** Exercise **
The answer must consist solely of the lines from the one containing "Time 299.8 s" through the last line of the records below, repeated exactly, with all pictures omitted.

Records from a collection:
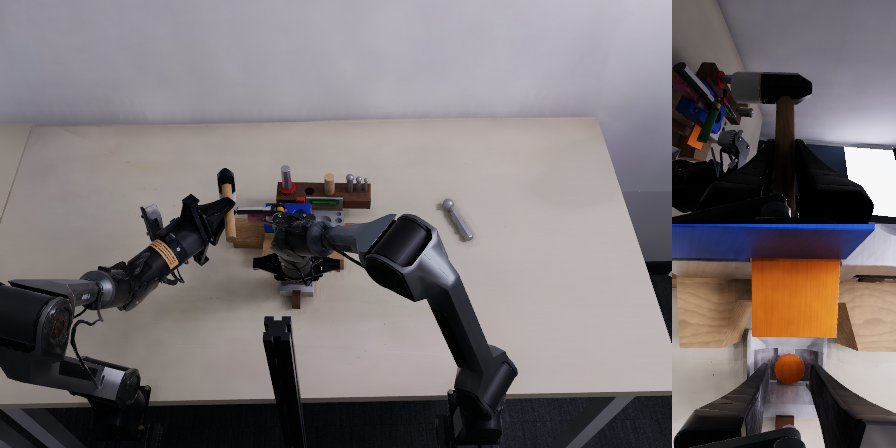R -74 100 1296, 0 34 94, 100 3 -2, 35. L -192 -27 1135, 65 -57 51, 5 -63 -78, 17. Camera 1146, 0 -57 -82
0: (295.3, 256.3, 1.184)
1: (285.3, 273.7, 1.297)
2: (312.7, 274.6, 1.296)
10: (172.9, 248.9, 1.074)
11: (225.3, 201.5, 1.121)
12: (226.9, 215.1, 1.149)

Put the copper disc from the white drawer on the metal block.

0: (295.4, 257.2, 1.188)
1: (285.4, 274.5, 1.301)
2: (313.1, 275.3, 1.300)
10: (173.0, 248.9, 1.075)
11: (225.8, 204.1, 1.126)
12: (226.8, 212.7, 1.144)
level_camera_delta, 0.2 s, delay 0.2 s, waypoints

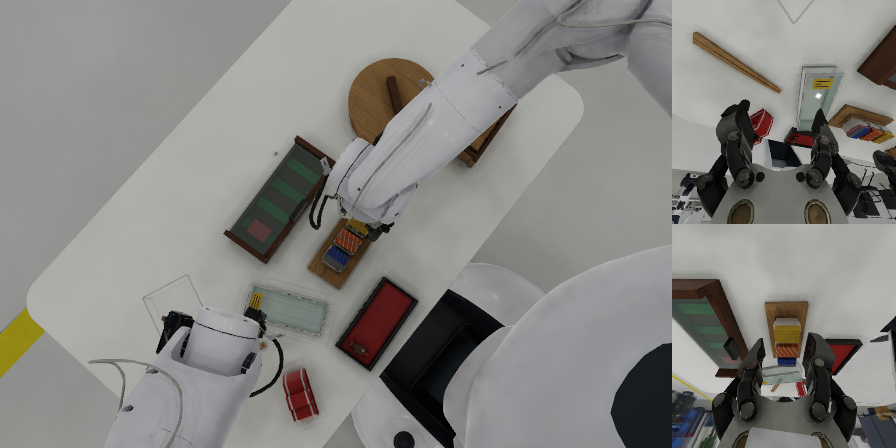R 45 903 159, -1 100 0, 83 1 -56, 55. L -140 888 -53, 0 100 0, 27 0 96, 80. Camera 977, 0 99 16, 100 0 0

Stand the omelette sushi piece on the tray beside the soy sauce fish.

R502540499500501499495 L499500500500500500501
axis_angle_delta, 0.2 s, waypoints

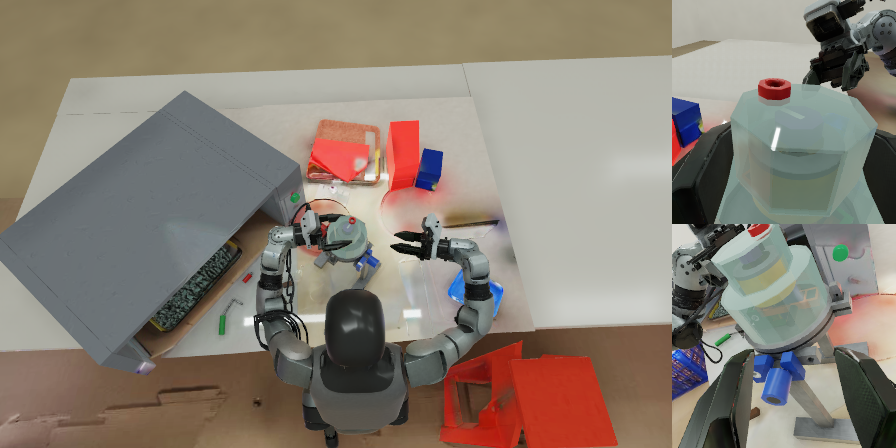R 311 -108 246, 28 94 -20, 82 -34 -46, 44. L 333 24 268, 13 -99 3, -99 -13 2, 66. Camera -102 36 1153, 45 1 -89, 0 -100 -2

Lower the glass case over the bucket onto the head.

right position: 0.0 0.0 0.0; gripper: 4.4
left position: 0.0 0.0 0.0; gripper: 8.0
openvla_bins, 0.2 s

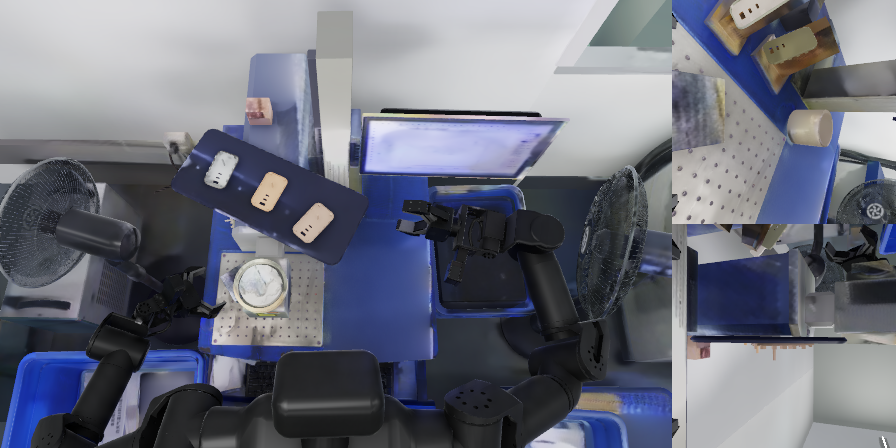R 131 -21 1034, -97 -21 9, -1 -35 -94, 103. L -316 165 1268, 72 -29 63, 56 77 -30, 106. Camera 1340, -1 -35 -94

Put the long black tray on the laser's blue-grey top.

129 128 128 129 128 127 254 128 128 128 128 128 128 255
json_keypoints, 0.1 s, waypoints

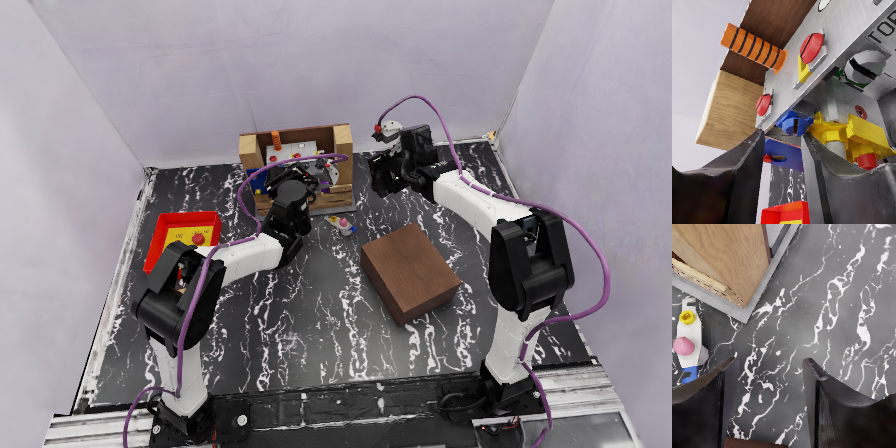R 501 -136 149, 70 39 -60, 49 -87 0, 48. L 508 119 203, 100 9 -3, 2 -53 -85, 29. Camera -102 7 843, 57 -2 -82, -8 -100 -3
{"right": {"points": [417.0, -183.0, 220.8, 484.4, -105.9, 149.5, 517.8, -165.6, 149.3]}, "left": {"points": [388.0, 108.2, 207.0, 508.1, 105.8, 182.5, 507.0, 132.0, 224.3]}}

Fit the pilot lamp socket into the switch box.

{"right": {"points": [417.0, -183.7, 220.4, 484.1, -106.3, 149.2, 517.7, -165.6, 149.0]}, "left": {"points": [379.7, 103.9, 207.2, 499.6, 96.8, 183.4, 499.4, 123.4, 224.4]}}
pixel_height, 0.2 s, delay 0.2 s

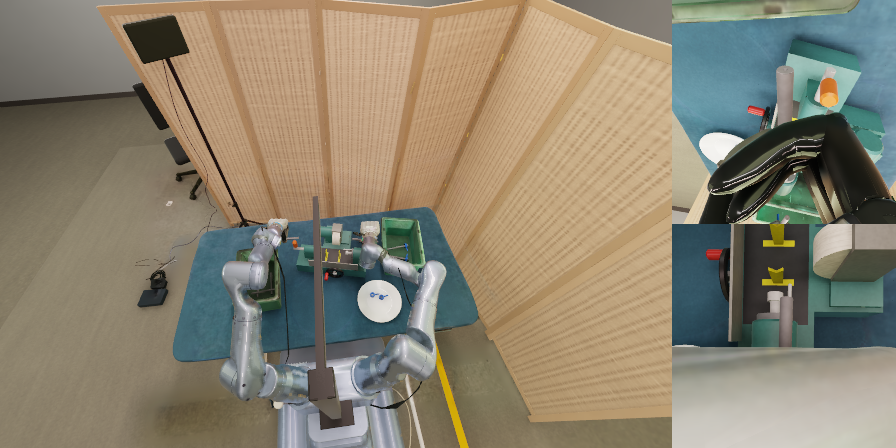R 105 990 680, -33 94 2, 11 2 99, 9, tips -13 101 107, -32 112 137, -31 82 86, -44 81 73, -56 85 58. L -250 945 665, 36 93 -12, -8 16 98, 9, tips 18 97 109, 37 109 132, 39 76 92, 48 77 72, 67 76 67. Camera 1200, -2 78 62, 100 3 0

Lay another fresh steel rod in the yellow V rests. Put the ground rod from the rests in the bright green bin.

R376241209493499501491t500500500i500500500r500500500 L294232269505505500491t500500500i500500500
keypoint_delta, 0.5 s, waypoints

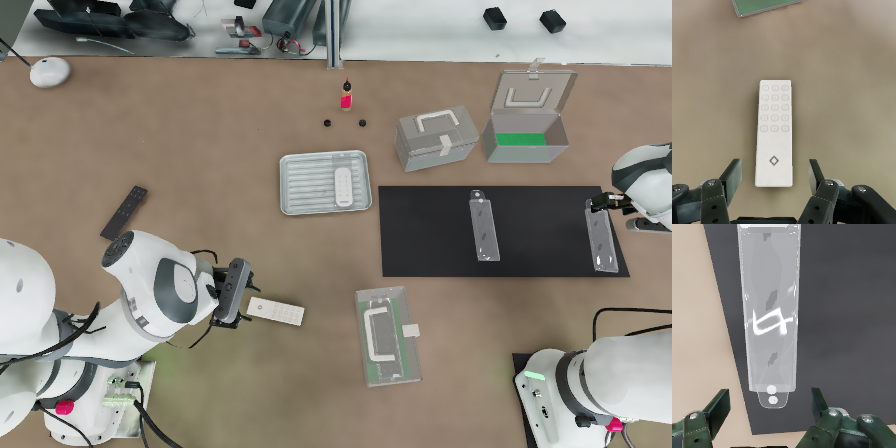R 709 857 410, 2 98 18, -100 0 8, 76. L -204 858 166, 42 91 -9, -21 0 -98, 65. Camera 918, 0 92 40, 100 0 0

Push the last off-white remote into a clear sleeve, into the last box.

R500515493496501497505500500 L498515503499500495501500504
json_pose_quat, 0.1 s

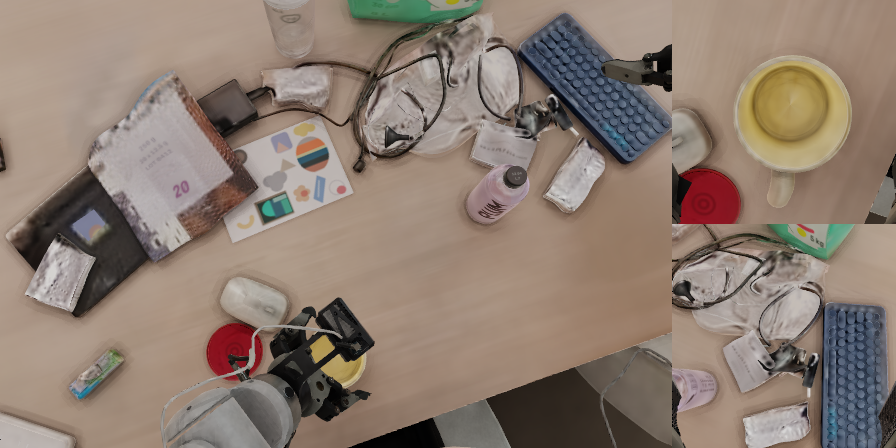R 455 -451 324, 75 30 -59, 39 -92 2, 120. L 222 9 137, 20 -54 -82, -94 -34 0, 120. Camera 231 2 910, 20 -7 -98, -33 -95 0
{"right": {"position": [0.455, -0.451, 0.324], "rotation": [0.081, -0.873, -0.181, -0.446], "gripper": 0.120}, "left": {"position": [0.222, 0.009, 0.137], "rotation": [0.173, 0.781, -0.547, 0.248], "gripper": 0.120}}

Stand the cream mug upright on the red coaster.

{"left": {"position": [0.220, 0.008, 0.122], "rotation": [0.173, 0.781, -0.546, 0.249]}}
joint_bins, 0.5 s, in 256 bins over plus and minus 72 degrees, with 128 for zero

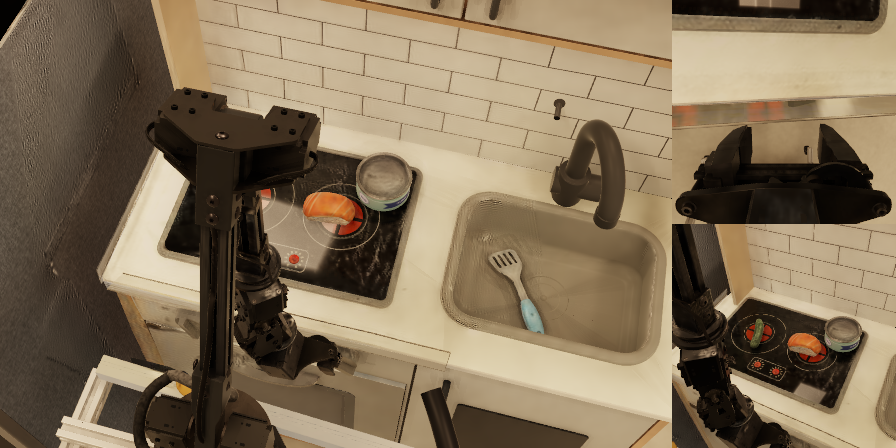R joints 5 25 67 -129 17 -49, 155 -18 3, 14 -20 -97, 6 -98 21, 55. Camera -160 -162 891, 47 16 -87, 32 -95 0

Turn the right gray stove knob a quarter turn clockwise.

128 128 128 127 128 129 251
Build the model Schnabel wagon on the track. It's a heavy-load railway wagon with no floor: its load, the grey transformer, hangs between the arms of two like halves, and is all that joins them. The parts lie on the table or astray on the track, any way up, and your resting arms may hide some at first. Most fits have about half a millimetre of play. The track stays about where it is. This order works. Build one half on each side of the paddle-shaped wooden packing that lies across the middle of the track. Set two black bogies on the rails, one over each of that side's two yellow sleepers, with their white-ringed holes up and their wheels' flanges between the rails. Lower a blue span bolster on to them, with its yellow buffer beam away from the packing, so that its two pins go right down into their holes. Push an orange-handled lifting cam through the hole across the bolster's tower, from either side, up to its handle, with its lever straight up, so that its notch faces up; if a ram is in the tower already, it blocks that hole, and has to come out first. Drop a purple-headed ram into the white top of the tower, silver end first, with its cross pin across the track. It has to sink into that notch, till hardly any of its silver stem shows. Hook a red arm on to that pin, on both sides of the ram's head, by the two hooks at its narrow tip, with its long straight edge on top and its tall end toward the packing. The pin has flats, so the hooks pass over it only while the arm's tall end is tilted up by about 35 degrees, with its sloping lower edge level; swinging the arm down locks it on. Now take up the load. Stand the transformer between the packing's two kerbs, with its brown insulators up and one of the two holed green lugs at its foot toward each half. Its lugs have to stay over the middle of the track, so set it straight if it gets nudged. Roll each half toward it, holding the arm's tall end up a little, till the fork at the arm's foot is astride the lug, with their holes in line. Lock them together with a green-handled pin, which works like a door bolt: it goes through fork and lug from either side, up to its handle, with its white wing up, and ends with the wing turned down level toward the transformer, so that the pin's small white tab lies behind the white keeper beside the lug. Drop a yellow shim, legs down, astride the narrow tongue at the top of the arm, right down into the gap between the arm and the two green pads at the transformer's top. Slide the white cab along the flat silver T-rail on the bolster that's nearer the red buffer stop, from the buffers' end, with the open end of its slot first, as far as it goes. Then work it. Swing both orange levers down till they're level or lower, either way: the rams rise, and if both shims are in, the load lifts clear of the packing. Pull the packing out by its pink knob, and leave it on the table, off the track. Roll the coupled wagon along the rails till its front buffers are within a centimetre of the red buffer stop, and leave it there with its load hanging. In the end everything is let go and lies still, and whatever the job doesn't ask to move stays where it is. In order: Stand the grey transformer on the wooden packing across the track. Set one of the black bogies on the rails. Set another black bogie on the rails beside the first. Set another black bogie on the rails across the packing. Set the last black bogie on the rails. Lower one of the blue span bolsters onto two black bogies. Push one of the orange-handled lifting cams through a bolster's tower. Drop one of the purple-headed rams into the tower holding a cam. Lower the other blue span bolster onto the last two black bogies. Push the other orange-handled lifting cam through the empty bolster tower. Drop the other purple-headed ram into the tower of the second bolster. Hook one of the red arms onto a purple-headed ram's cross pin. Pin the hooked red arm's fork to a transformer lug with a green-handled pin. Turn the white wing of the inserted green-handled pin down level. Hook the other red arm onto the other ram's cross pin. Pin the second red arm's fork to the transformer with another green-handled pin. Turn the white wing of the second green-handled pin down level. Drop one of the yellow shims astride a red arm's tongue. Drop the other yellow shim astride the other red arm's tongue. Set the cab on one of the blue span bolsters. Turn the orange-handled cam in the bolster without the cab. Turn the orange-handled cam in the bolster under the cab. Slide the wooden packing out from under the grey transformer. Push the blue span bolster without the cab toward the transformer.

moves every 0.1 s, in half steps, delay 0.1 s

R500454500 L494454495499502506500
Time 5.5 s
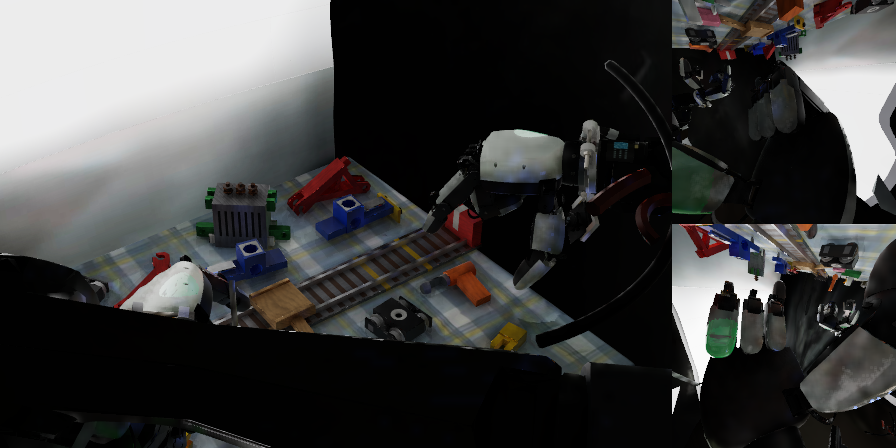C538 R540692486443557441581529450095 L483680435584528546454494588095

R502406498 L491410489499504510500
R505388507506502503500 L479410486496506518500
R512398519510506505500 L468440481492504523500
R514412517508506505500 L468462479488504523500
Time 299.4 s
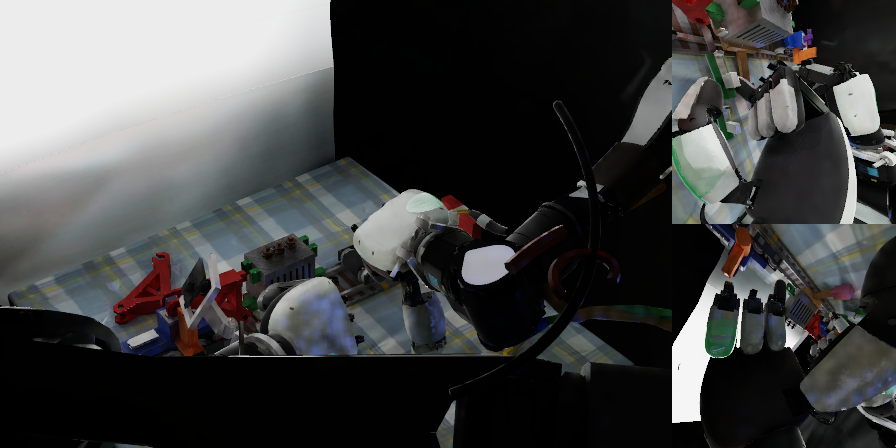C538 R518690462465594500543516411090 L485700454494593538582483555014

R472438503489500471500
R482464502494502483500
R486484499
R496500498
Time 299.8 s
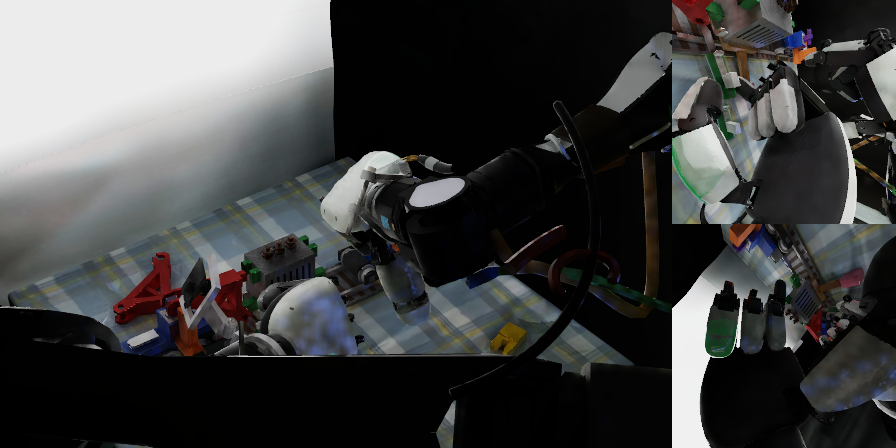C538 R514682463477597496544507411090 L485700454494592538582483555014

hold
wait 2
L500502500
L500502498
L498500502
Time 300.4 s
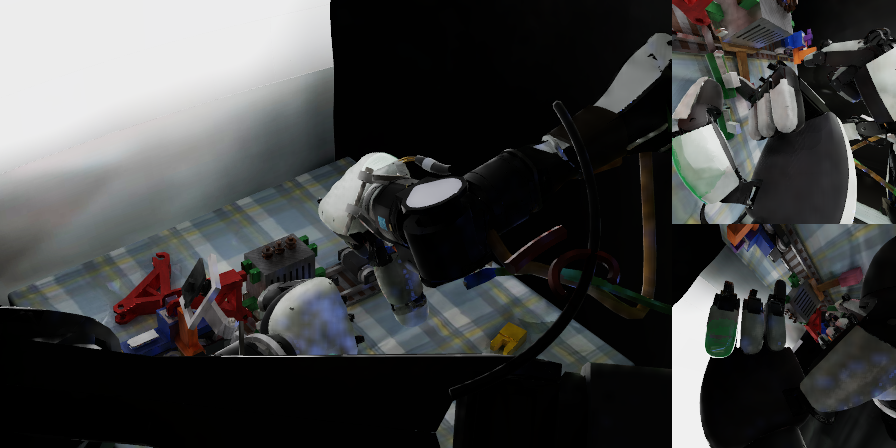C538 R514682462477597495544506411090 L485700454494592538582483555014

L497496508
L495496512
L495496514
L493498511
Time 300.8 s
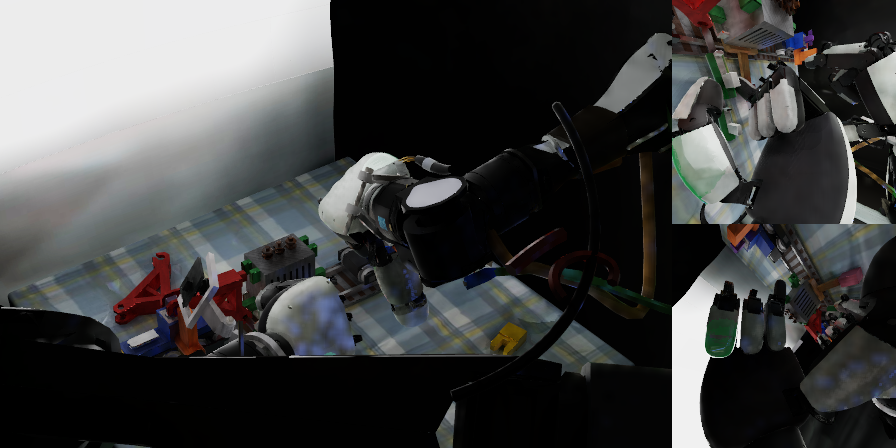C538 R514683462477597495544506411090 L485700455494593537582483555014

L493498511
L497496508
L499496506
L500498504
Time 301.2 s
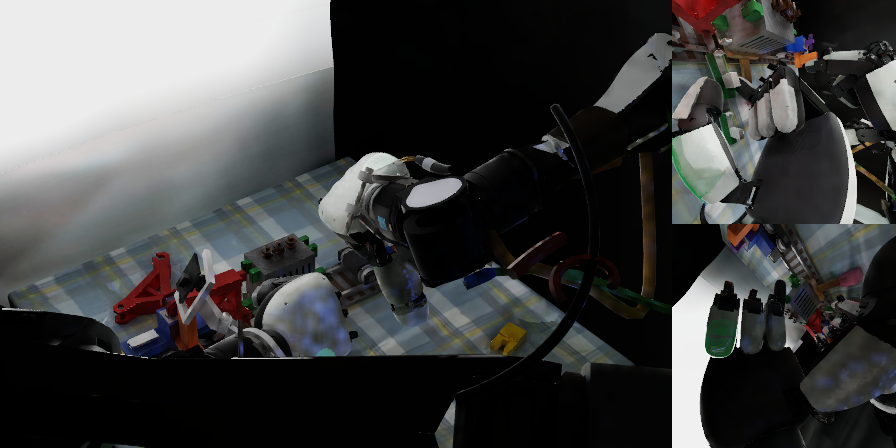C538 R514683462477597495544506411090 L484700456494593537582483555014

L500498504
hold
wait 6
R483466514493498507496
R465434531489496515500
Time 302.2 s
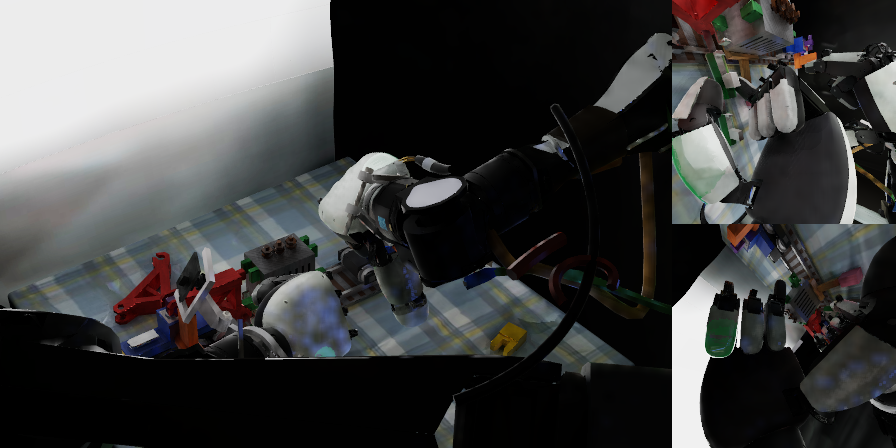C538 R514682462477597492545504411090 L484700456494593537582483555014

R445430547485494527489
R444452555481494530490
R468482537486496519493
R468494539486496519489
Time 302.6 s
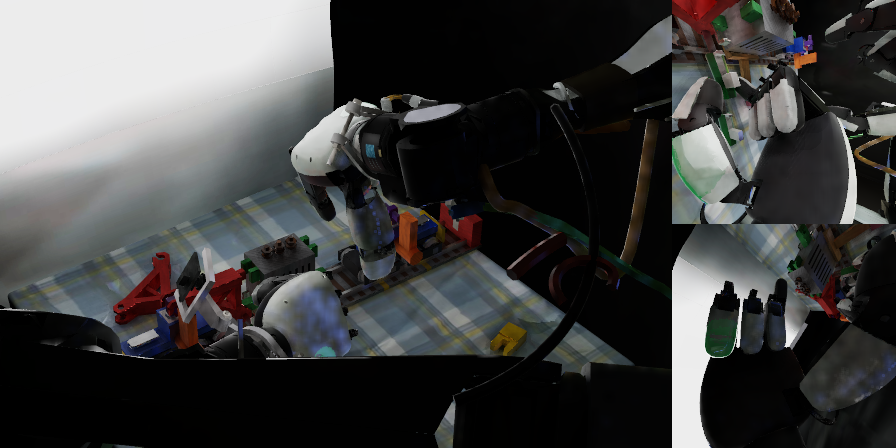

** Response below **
Time 299.8 s
C538 R514682463477597496544507411090 L485700454494592538582483555014

hold
wait 2
L500502500
L500502498
L498500502
Time 300.4 s
C538 R514682462477597495544506411090 L485700454494592538582483555014

L497496508
L495496512
L495496514
L493498511
Time 300.8 s
C538 R514683462477597495544506411090 L485700455494593537582483555014

L493498511
L497496508
L499496506
L500498504
Time 301.2 s
C538 R514683462477597495544506411090 L484700456494593537582483555014

L500498504
hold
wait 6
R483466514493498507496
R465434531489496515500
Time 302.2 s
C538 R514682462477597492545504411090 L484700456494593537582483555014

R445430547485494527489
R444452555481494530490
R468482537486496519493
R468494539486496519489
Time 302.6 s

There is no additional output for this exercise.